Evidence of sacrifice and trophy taking was found at an evacuation site in El Chalchuapa, El Salvador. The remains of 33 individuals were found and had appeared to have been victims of ritual sacrifice that had spanned five different episodes of construction to the structure. Many of the individuals were found to be male and most were lying in the prone position. Of the individuals found it was noted that they were represented as crania and were determined to have been trophy heads. The others had a range of signs of mutilation, including: one individual was missing his/her head, two were cut in half at the waist, one individual was missing his/her legs and another was missing his/her feet. Given the age of the individuals, the absence of grave goods, the positions and placement of the bodies, the lack of grave preparation and the evidence for dismemberment, this site seems to show that these individuals were war captives and then used in a form of ritualistic sacrifice.
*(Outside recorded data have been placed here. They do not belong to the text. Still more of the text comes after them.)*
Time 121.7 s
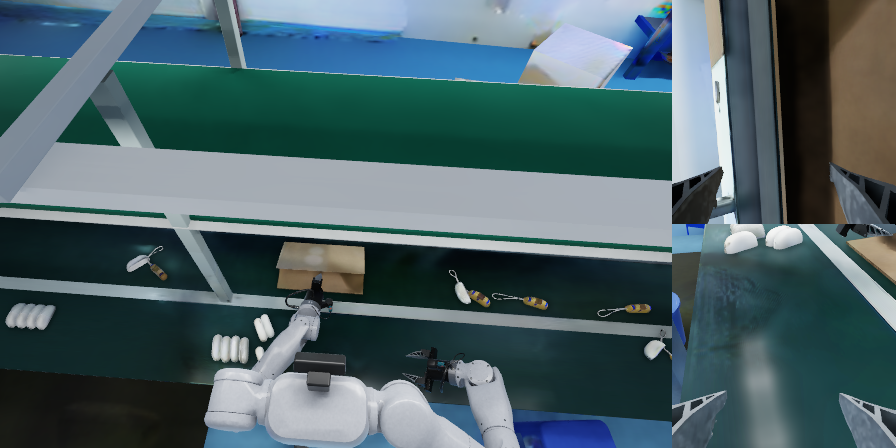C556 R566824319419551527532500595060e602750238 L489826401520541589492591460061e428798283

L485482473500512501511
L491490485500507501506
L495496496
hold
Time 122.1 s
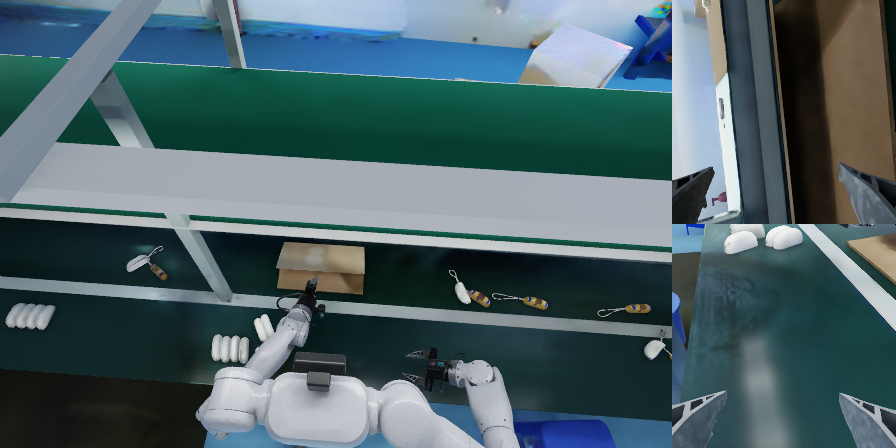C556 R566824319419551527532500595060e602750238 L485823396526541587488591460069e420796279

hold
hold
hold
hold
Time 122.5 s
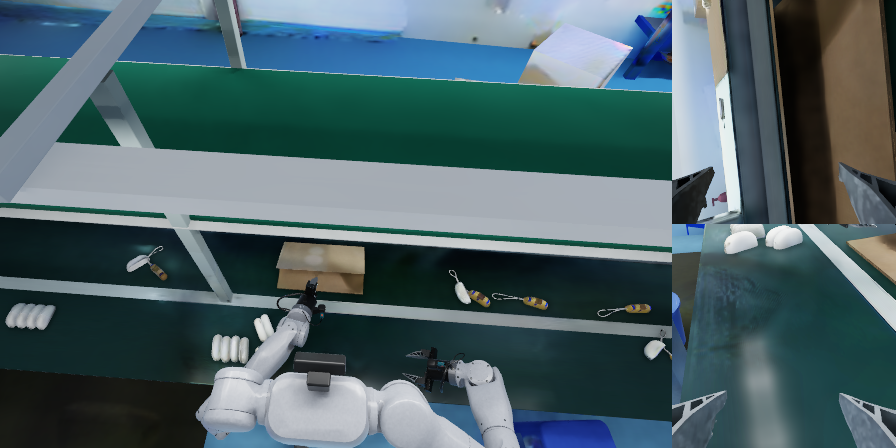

===Cuello, Belize (Late Preclassic)===

Cuello is a site that provides several examples of decapitation, dismemberment, and sacrifice of young to middle-aged males at public events. Here we see evidence of the sacrifice of children, one of whom appeared to have been decapitated demonstrating the incidence of decapitated individuals in common grounds and public structures. In most mass burials there seem to be primary individuals in the center, surrounded by the remains of others.

===Colha, Belize (Terminal Classic)===

In Colha, Belize, archaeologists discovered a large pit next to a stairway near the center of a monumental structure (operation 2010). This "Skull Pit" contained the heads of around 30 individuals. Ten of these were children ranging in age from 6 months to 6 or 7 years old. The remaining 20 individuals were adults. There were cut marks on the crania and the remains were burnt, and the age grouping and the location of the pit has led to multiple conclusions on the reasons behind these sacrifices. One theory is that they were sacrificed as a part of a religious ceremony. Other hypotheses are that the victims were political prisoners treated with ritual violence or that they were ancestors of an elite lineage that was violently deposed.

===Teotihuacan (Feathered Serpent Pyramid)===

At this excavation site in Mexico, archaeologists found roughly 72 males. Due to the evidence surrounding them they were determined to be soldiers. The individuals were placed in a series of highly structured graves that were below, and just outside, the pyramid. From the other evidence unearthed, it was found that each individual had between 7 and 11 human maxillae, or human jaw bones, in his possession. These maxillae were mostly worn around the arm, generally on the biceps of soldiers. This was seen as a testament of strength and power that proved that these individuals had been in multiple battles or campaigns. Along with the maxillae, the men had necklaces made of teeth, obsidian projectile points and slate disks located behind their lower back, which were commonly found on Teotihuacan military figures. This led the excavators to believe that these soldiers were of an elite class of warrior, and not just some semi-organized militia.

Along with the remains of apparent soldiers, there were also remains found of other males with rich offerings that would suggest they were members of higher social status. This evidence proved that even at an early stage of Teotihuacan’s existence there was large scale human sacrifice as well as warfare-related symbolism.